After this, context.trainer() is available everywhere in the runtime.


4. Usage Patterns

@graph_fn(name="train_model", outputs=["job_id", "ckpt_uri"]) 
async def train_model(spec: dict, *, context):
    #  Submit to your cluster via the custom service
    job_id = await context.trainer().submit(spec)
    return {"job_id": job_id, "ckpt_uri": ckpt.uri}

B) Inspect status in another node/tool

@tool(name="wait_for_training", outputs=["ready"]) 
async def wait_for_training(job_id: str, *, context) -> dict:
    # Inspect you job through your service
    info = await context.trainer().inspect_job(job_id)
    return {"ready": info["status"] == "COMPLETED"}

5. Concurrency & Lifecycle

If you expect your services are accessed by multiple agents concurrently, consider the designs:

  • Lifecycle hooks: start() / close() are optional; call them from your app/server bootstrap.
  • Shared access: use self.critical() to protect mutable shared state. Design your own mutex when scaling up.
  • Per‑node context: call self.ctx() whenever you need {run_id, graph_id, node_id}.
  • Async native: expose async APIs; if integrating queues, consider asyncio.Queue.

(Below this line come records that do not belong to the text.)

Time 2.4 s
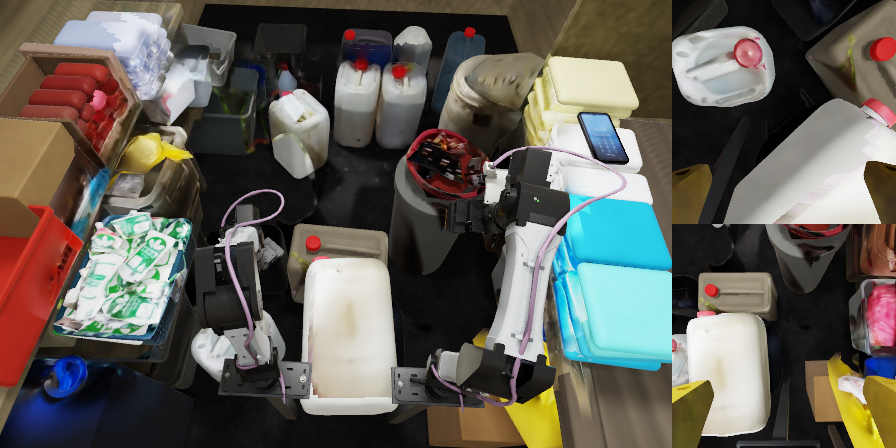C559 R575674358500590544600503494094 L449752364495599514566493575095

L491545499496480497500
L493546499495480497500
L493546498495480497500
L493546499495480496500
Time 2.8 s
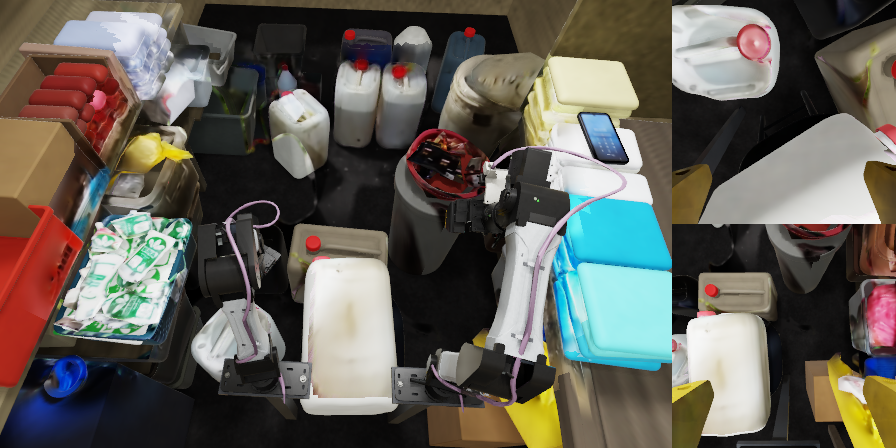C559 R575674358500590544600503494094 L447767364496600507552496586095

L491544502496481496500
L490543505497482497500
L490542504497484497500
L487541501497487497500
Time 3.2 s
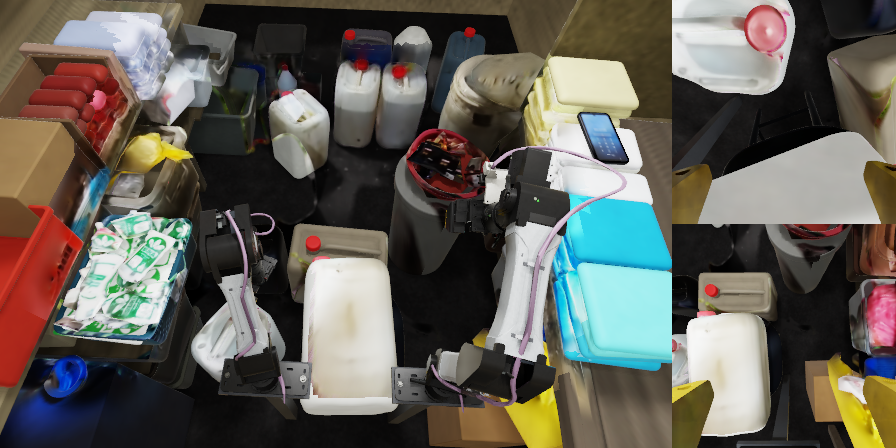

6. Common Service Patterns (Examples)

Scenario Suggested accessor What it abstracts Typical operations
HPC / Training orchestration context.trainer() Submit/track jobs on Slurm/K8s/Ray submit(spec), inspect_job(id), cancel(id)
External object storage context.storage() S3/GCS/MinIO buckets & signed URLs put(path), get(uri), sign(uri), list(prefix)
Vendor API client context.apiclient() Rate‑limited, retried HTTP SDK get/put/post, batch(), retry/backoff
In‑house AI models context.models() Local inference endpoints embed(texts), generate(prompt)
Materials DB / domain registry context.materials() Domain lookups & cached tables get_index(name), search(filters)
Lineage export context.lineage_store() Mirror core provenance to BI/warehouse export_run(run_id), push(events)

Pick names that are explicit in your org (e.g., context.k8s_jobs(), context.minio()). Avoid names that shadow built‑ins.


Summary

  • External services add named capabilities to context without changing agent code.
  • Built‑ins remain stable; extend via new names (no in‑place swaps).
  • Register instances, not factories; services run on the main event loop.
  • Use self.ctx() to fetch per‑node provenance on demand; protect shared state with critical() or your own lock design.